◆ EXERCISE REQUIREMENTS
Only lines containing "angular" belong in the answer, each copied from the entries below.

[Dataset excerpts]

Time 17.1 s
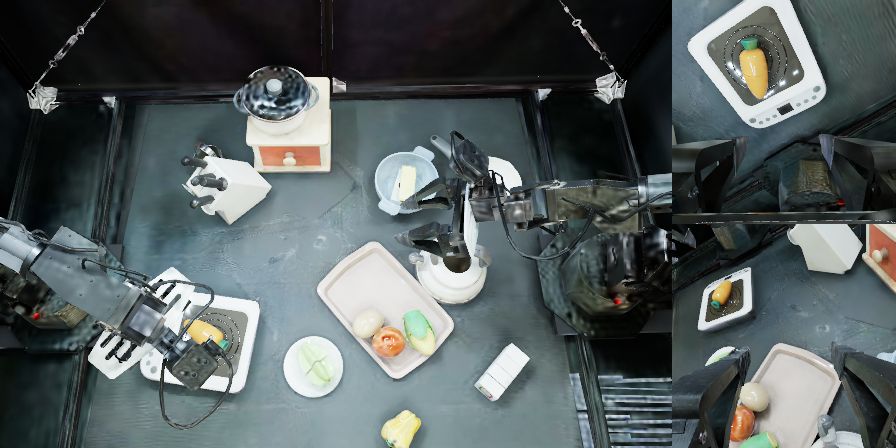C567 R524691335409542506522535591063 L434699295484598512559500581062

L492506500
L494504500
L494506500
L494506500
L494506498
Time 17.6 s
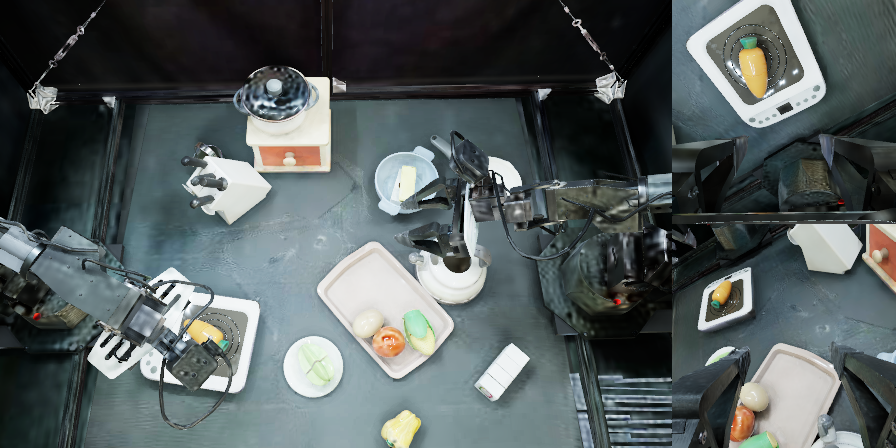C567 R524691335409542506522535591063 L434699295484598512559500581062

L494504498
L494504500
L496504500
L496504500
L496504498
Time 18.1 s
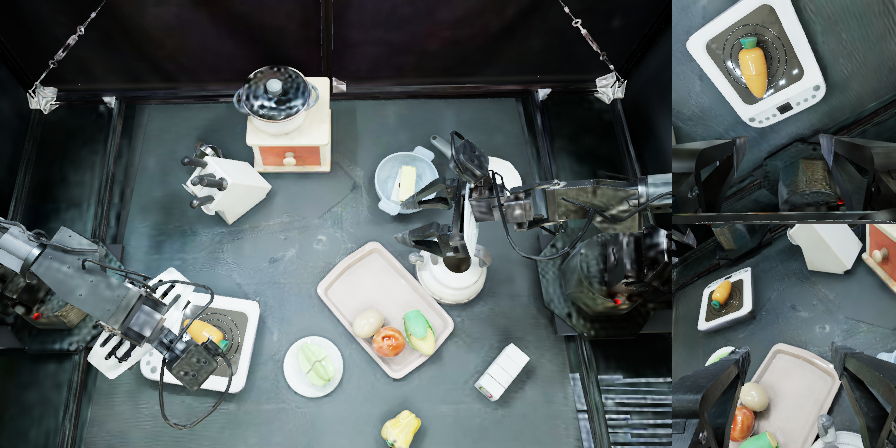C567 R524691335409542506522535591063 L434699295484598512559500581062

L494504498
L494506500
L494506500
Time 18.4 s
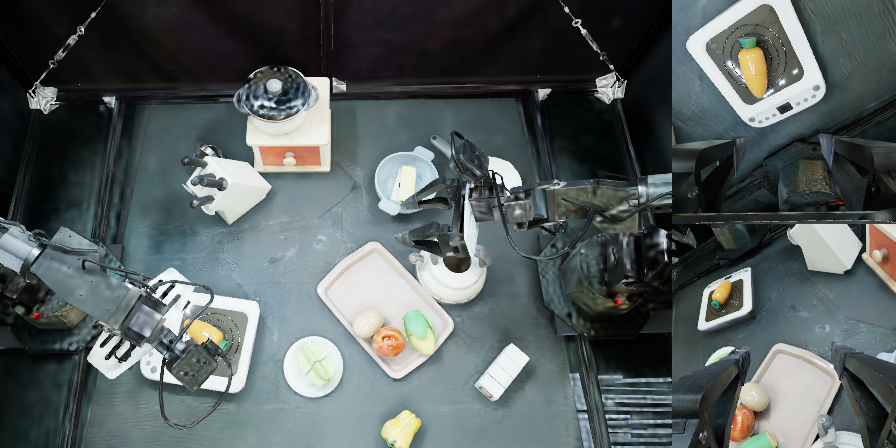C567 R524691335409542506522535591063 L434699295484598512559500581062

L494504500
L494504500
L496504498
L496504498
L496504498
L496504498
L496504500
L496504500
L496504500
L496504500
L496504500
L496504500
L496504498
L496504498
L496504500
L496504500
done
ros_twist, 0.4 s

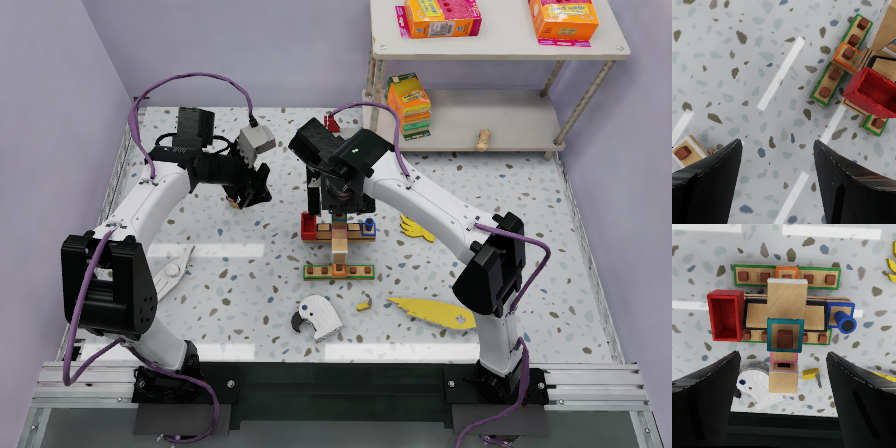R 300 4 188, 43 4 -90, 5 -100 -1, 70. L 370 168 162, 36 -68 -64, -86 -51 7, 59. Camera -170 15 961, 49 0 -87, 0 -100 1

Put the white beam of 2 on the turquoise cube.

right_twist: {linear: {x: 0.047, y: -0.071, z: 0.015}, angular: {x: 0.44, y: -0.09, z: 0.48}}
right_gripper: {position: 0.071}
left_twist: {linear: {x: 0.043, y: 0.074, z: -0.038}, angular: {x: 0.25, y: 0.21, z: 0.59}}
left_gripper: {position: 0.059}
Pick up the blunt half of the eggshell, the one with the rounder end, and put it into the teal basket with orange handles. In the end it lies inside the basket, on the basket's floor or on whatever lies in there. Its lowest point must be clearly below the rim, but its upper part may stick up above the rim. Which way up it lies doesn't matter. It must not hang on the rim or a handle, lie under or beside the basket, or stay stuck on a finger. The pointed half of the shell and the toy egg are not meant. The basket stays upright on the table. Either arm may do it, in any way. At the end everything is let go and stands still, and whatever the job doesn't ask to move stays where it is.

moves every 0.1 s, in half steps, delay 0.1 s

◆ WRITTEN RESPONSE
right_twist: {linear: {x: 0.047, y: -0.071, z: 0.015}, angular: {x: 0.44, y: -0.09, z: 0.48}}
left_twist: {linear: {x: 0.043, y: 0.074, z: -0.038}, angular: {x: 0.25, y: 0.21, z: 0.59}}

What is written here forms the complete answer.